Clinical Cytogenetics I (RGN_038)
About Study Course
Objective
To introduce the medical genetics resident to the indications, methods, and evaluation of results of cytogenetic testing.
Learning outcomes
1.- Requirements for cytogenetic testing material (peripheral blood, foetal blood, amniotic fluid, chorionic villus bioptate, skin bioptate) in prenatal and postnatal genetic diagnosis.
- Indications for cytogenetic testing in prenatal and postnatal genetic diagnosis.
- Short-term and long-term cell cultures.
- Making chromosome preparations from different tissues.
- Chromosome staining methods (GTG, CBG, NOR).
- Causes and mechanisms of chromosomal aberration formation, frequency of occurrence in the population and role in human pathology.
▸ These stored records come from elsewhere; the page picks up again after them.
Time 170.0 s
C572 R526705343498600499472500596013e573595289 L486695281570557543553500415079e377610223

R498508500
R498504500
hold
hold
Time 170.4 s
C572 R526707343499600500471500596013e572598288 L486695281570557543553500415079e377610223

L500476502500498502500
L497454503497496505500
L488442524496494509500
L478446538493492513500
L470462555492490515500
Types of constitutional (inherited) chromosomal aberrations (changes in the number and structure of chromosomes).
- Aetiology of the most common chromosomal aneuploidy syndromes, clinical manifestations thereof and genetic counselling.
- Uniparental disomy and imprinting (mechanisms of formation, the most common syndromes).
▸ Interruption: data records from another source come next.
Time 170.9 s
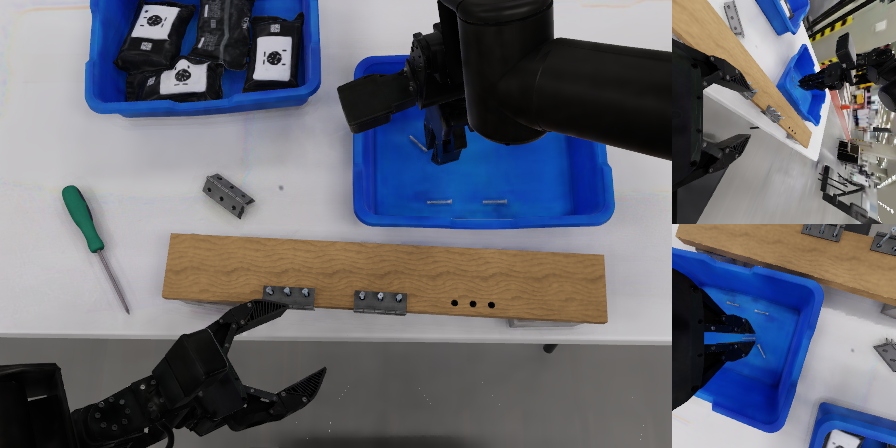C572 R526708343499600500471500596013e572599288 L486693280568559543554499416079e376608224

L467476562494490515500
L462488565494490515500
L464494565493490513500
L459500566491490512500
- Chromosomal norm variants, fragile sites.
- International System for Human Cytogenomic Nomenclature (ISCN).
- Chromosomal instability syndromes.
- Theoretical and empirical calculations of the risk of recurrence in case of different chromosomal aberrations.
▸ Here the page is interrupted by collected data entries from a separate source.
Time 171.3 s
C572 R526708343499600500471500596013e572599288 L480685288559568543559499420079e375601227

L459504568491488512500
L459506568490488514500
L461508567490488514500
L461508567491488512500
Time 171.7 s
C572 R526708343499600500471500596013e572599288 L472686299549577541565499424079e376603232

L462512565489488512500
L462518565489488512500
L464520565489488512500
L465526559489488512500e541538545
- Specifics of prenatal examinations (interpretation of mosaicism findings, etc.).
1.- Culturing of blood lymphocytes, skin fibroblasts, amniotic fluid, chorionic villi.
- Obtaining chromosome preparations (fixation of cell cultures).
- Chromosome preparation staining (GTG, CBG, NOR).
- Microscopic analysis of chromosomes with an optical microscope (identification of chromosomes and their changes in the microscope).
- Using digital chromosome analysis software for karyotyping.
- Able to describe the chromosomal changes detected according to the International System for Human Cytogenomic Nomenclature (ISCN) in prenatal and postnatal genetic diagnosis.
- Calculations of the risk of recurrence in case of different chromosomal aberrations.
1.- Purposefully prescribes cytogenetic tests and advises physicians of other specialties on the most optimal cytogenetic tests for the clinical situation in prenatal and postnatal genetic diagnosis.
- Advises health care specialists on the correct collection and transportation of testing material to the laboratory.
- Performs karyotype analysis in the diagnosis of constitutional (inherited) chromosomal changes.
- Interprets the results of the karyotype analysis in relation to the clinical situation.
- Able to provide genetic advise to the patient and their family in case of hereditary chromosomal changes.